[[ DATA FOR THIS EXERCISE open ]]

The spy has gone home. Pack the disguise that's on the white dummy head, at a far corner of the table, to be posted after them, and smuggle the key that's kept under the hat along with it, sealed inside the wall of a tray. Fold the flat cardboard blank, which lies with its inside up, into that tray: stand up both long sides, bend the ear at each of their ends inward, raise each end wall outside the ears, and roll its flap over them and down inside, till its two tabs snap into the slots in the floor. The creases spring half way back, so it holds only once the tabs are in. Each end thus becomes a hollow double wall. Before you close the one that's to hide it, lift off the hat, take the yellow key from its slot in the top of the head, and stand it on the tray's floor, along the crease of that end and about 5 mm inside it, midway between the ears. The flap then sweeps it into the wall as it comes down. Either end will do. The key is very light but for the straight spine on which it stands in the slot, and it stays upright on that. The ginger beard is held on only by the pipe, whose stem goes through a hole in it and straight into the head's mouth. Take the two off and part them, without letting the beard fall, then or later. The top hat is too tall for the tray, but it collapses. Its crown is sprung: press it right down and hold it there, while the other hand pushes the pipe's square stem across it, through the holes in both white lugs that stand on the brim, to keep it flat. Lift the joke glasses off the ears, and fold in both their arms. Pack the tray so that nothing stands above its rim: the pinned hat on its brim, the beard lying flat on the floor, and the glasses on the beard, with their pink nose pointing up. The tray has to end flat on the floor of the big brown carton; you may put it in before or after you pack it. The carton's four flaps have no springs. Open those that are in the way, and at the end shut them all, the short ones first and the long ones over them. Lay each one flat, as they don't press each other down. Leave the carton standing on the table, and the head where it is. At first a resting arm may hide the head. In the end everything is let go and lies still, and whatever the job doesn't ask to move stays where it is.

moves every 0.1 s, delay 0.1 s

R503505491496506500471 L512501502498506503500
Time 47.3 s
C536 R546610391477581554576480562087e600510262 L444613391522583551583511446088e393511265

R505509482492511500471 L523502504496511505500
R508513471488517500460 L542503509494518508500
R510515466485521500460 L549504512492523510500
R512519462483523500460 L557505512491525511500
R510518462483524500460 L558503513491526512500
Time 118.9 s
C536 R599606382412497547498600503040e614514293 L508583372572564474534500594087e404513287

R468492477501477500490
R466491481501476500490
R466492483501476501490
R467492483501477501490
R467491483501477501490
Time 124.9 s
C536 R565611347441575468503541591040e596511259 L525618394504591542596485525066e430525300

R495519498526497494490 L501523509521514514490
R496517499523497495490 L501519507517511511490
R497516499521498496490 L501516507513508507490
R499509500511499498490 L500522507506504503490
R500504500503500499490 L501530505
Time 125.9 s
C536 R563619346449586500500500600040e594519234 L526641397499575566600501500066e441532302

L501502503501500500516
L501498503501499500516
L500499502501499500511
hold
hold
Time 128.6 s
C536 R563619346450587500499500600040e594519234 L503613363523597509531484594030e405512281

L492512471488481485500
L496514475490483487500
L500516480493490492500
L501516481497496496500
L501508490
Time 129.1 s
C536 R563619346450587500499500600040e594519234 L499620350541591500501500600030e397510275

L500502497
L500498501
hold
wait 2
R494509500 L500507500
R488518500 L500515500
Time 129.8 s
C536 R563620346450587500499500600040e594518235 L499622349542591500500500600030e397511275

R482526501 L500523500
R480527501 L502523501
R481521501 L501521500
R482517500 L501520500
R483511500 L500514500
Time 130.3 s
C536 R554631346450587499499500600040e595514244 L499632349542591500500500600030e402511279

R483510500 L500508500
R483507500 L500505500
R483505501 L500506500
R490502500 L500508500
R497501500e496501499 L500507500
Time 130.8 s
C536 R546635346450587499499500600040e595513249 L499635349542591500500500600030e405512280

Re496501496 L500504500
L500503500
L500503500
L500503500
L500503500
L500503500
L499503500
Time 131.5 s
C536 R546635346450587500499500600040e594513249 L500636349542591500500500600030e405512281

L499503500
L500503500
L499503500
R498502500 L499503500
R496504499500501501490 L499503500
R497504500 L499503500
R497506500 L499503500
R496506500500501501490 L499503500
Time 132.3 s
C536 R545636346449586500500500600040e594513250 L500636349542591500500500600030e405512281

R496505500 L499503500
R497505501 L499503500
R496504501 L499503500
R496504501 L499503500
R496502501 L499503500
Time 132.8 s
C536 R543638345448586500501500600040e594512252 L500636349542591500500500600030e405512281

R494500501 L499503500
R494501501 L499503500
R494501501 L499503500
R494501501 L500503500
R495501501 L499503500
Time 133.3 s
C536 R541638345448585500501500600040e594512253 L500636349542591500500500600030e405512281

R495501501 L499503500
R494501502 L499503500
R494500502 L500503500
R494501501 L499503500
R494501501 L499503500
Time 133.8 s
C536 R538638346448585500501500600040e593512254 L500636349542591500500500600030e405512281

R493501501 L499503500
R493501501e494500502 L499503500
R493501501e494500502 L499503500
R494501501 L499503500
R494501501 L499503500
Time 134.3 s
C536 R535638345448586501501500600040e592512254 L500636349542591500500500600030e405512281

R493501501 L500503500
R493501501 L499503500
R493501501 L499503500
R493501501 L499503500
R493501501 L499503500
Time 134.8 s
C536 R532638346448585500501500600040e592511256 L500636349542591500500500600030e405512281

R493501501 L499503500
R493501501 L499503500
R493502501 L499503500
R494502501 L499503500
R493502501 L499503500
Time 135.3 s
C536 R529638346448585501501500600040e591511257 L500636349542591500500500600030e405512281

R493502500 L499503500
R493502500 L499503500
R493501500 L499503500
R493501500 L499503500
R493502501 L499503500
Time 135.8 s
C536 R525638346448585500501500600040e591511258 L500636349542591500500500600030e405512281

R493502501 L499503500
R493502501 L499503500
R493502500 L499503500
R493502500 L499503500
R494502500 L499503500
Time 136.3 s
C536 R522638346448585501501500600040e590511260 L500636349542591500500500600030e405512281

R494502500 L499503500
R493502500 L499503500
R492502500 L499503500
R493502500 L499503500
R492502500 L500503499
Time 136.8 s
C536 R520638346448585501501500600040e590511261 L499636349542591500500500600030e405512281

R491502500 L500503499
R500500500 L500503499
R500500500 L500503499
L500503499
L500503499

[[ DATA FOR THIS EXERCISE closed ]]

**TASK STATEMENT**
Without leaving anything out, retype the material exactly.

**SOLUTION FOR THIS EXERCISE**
The spy has gone home. Pack the disguise that's on the white dummy head, at a far corner of the table, to be posted after them, and smuggle the key that's kept under the hat along with it, sealed inside the wall of a tray. Fold the flat cardboard blank, which lies with its inside up, into that tray: stand up both long sides, bend the ear at each of their ends inward, raise each end wall outside the ears, and roll its flap over them and down inside, till its two tabs snap into the slots in the floor. The creases spring half way back, so it holds only once the tabs are in. Each end thus becomes a hollow double wall. Before you close the one that's to hide it, lift off the hat, take the yellow key from its slot in the top of the head, and stand it on the tray's floor, along the crease of that end and about 5 mm inside it, midway between the ears. The flap then sweeps it into the wall as it comes down. Either end will do. The key is very light but for the straight spine on which it stands in the slot, and it stays upright on that. The ginger beard is held on only by the pipe, whose stem goes through a hole in it and straight into the head's mouth. Take the two off and part them, without letting the beard fall, then or later. The top hat is too tall for the tray, but it collapses. Its crown is sprung: press it right down and hold it there, while the other hand pushes the pipe's square stem across it, through the holes in both white lugs that stand on the brim, to keep it flat. Lift the joke glasses off the ears, and fold in both their arms. Pack the tray so that nothing stands above its rim: the pinned hat on its brim, the beard lying flat on the floor, and the glasses on the beard, with their pink nose pointing up. The tray has to end flat on the floor of the big brown carton; you may put it in before or after you pack it. The carton's four flaps have no springs. Open those that are in the way, and at the end shut them all, the short ones first and the long ones over them. Lay each one flat, as they don't press each other down. Leave the carton standing on the table, and the head where it is. At first a resting arm may hide the head. In the end everything is let go and lies still, and whatever the job doesn't ask to move stays where it is.

moves every 0.1 s, delay 0.1 s

R503505491496506500471 L512501502498506503500
Time 47.3 s
C536 R546610391477581554576480562087e600510262 L444613391522583551583511446088e393511265

R505509482492511500471 L523502504496511505500
R508513471488517500460 L542503509494518508500
R510515466485521500460 L549504512492523510500
R512519462483523500460 L557505512491525511500
R510518462483524500460 L558503513491526512500
Time 118.9 s
C536 R599606382412497547498600503040e614514293 L508583372572564474534500594087e404513287

R468492477501477500490
R466491481501476500490
R466492483501476501490
R467492483501477501490
R467491483501477501490
Time 124.9 s
C536 R565611347441575468503541591040e596511259 L525618394504591542596485525066e430525300

R495519498526497494490 L501523509521514514490
R496517499523497495490 L501519507517511511490
R497516499521498496490 L501516507513508507490
R499509500511499498490 L500522507506504503490
R500504500503500499490 L501530505
Time 125.9 s
C536 R563619346449586500500500600040e594519234 L526641397499575566600501500066e441532302

L501502503501500500516
L501498503501499500516
L500499502501499500511
hold
hold
Time 128.6 s
C536 R563619346450587500499500600040e594519234 L503613363523597509531484594030e405512281

L492512471488481485500
L496514475490483487500
L500516480493490492500
L501516481497496496500
L501508490
Time 129.1 s
C536 R563619346450587500499500600040e594519234 L499620350541591500501500600030e397510275

L500502497
L500498501
hold
wait 2
R494509500 L500507500
R488518500 L500515500
Time 129.8 s
C536 R563620346450587500499500600040e594518235 L499622349542591500500500600030e397511275

R482526501 L500523500
R480527501 L502523501
R481521501 L501521500
R482517500 L501520500
R483511500 L500514500
Time 130.3 s
C536 R554631346450587499499500600040e595514244 L499632349542591500500500600030e402511279

R483510500 L500508500
R483507500 L500505500
R483505501 L500506500
R490502500 L500508500
R497501500e496501499 L500507500
Time 130.8 s
C536 R546635346450587499499500600040e595513249 L499635349542591500500500600030e405512280

Re496501496 L500504500
L500503500
L500503500
L500503500
L500503500
L500503500
L499503500
Time 131.5 s
C536 R546635346450587500499500600040e594513249 L500636349542591500500500600030e405512281

L499503500
L500503500
L499503500
R498502500 L499503500
R496504499500501501490 L499503500
R497504500 L499503500
R497506500 L499503500
R496506500500501501490 L499503500
Time 132.3 s
C536 R545636346449586500500500600040e594513250 L500636349542591500500500600030e405512281

R496505500 L499503500
R497505501 L499503500
R496504501 L499503500
R496504501 L499503500
R496502501 L499503500
Time 132.8 s
C536 R543638345448586500501500600040e594512252 L500636349542591500500500600030e405512281

R494500501 L499503500
R494501501 L499503500
R494501501 L499503500
R494501501 L500503500
R495501501 L499503500
Time 133.3 s
C536 R541638345448585500501500600040e594512253 L500636349542591500500500600030e405512281

R495501501 L499503500
R494501502 L499503500
R494500502 L500503500
R494501501 L499503500
R494501501 L499503500
Time 133.8 s
C536 R538638346448585500501500600040e593512254 L500636349542591500500500600030e405512281

R493501501 L499503500
R493501501e494500502 L499503500
R493501501e494500502 L499503500
R494501501 L499503500
R494501501 L499503500
Time 134.3 s
C536 R535638345448586501501500600040e592512254 L500636349542591500500500600030e405512281

R493501501 L500503500
R493501501 L499503500
R493501501 L499503500
R493501501 L499503500
R493501501 L499503500
Time 134.8 s
C536 R532638346448585500501500600040e592511256 L500636349542591500500500600030e405512281

R493501501 L499503500
R493501501 L499503500
R493502501 L499503500
R494502501 L499503500
R493502501 L499503500
Time 135.3 s
C536 R529638346448585501501500600040e591511257 L500636349542591500500500600030e405512281

R493502500 L499503500
R493502500 L499503500
R493501500 L499503500
R493501500 L499503500
R493502501 L499503500
Time 135.8 s
C536 R525638346448585500501500600040e591511258 L500636349542591500500500600030e405512281

R493502501 L499503500
R493502501 L499503500
R493502500 L499503500
R493502500 L499503500
R494502500 L499503500
Time 136.3 s
C536 R522638346448585501501500600040e590511260 L500636349542591500500500600030e405512281

R494502500 L499503500
R493502500 L499503500
R492502500 L499503500
R493502500 L499503500
R492502500 L500503499
Time 136.8 s
C536 R520638346448585501501500600040e590511261 L499636349542591500500500600030e405512281

R491502500 L500503499
R500500500 L500503499
R500500500 L500503499
L500503499
L500503499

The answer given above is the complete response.